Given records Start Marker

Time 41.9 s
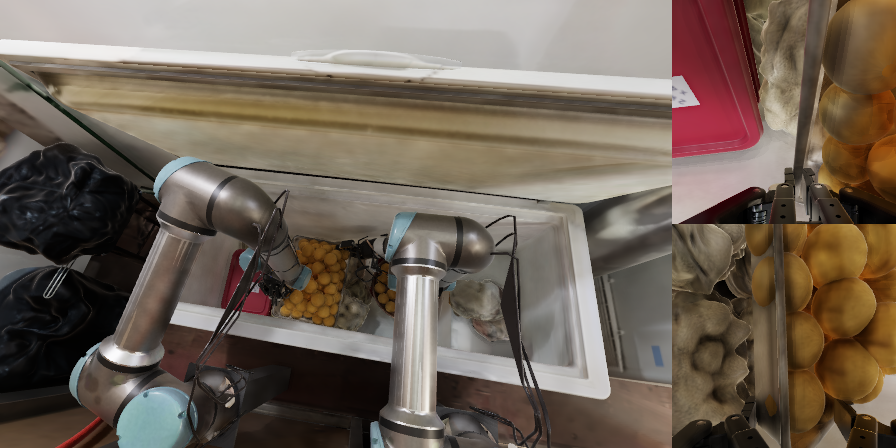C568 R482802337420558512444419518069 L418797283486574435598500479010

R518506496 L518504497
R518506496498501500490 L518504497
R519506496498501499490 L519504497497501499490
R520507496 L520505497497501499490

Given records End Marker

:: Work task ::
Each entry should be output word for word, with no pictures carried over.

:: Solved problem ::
Time 41.9 s
C568 R482802337420558512444419518069 L418797283486574435598500479010

R518506496 L518504497
R518506496498501500490 L518504497
R519506496498501499490 L519504497497501499490
R520507496 L520505497497501499490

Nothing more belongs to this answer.